Reference : UMR5254-SOPPUY-049
Workplace : PAU
Date of publication : Thursday, August 4, 2022
Scientific Responsible name : Anthony RANCHOU-PEYRUSE (IPREM UMR5254) and Anne BATTANI (LFCR UMR5150)
Type of Contract : PhD Student contract / Thesis offer
Contract Period : 36 months
Start date of the thesis : 3 October 2022
Proportion of work : Full time
Remuneration : 2 135,00 € gross monthly
Description of the thesis topic
The PhD position proposed here will be part of the task “Identification of biological and geochemical markers associated with the presence of H2 in soil and subsurface”.
The work that will be carried out in this task aims to specify the biogeochemical characteristics of a natural environment rich in H2, and to identify the relevant markers associated with its presence. An innovative multidisciplinary methodology is developed, combining meta-omics, cultural and geochemical approaches, and will lead to the very complete characterization of this environment.
This doctoral work will be based on advanced geochemical tools to characterize the hydrogeochemistry of the sites studied and to specify the role of hydrogeological networks in the genesis and migration of hydrogen.
From the sampling of water sources selected on the basis of a hydrogeological study being carried out by Engie/Storengy, the classic isotopic tracers, such as 18O, 2H, 3H and 14C, will be used to determine the origin and residence time of the waters. The physico-chemical parameters (temperature, salinity, etc.) and the composition of major and trace elements of these sources will make it possible to constrain calculations of water-rock interactions, and to specify the lithologies encountered by the circulations. These results will be compared with compositional and isotopic data on dissolved rare gases (He, Ne, Ar, Kr, Xe). The measurements of rare gases, which are chemically inert, will provide information on the origin of these gases and quantify the various potential components. A dating obtained by the analysis of the radiogenic rare gases 4He and 40Ar will be carried out, and compared with the residence times estimated by classical isotopy. The concentrations of rare gases in solution, depending on the physico-chemical conditions in situ, will also provide information on the various processes that have affected the waters. Finally, the composition and isotopy of the major gases dissolved in the water samples (H2, CH4, N2) will be measured. The association and origin of these gases will be discussed with regard to the hydrogeological study and the geochemical and biological results provided by the other tasks of the chair. A comparison of the signatures obtained with those of waters and gases from other H2-producing intra-cratonic systems, such as that of Kansas for example, will be carried out, and will make it possible to highlight potential common features.
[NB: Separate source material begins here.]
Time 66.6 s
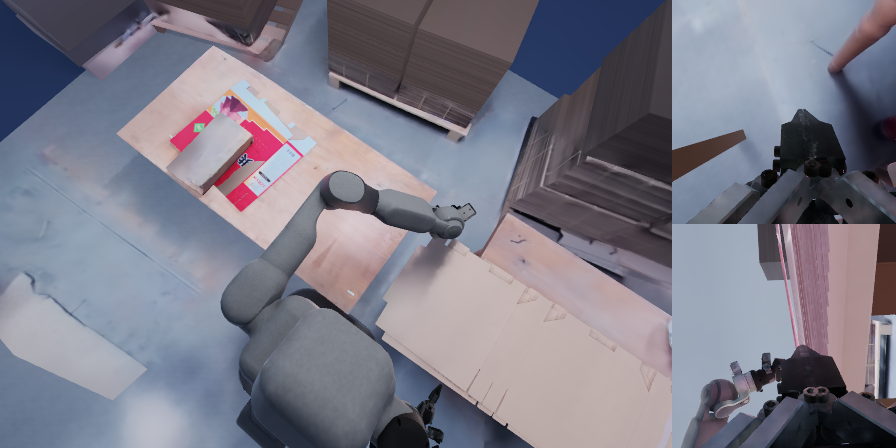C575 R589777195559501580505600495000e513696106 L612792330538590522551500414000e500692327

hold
Depending on the interest of the PhDl student and the first results, we plan to complete these analyzes carried out in situ with an experimental study in which the gas phase and the composition of the microbial communities would be fully controlled and monitored over time. Such an approach would both strengthen our knowledge of the biogeochemical phenomena at work.
Required profile :
- a Master's degree (or an engineering degree) in geochemistry
- skills in hydrogeology would be appreciated
- taste for analytics (mass spectrometry)
- a strong interest in multi-disciplinarity, in particular microbiology and an open mind.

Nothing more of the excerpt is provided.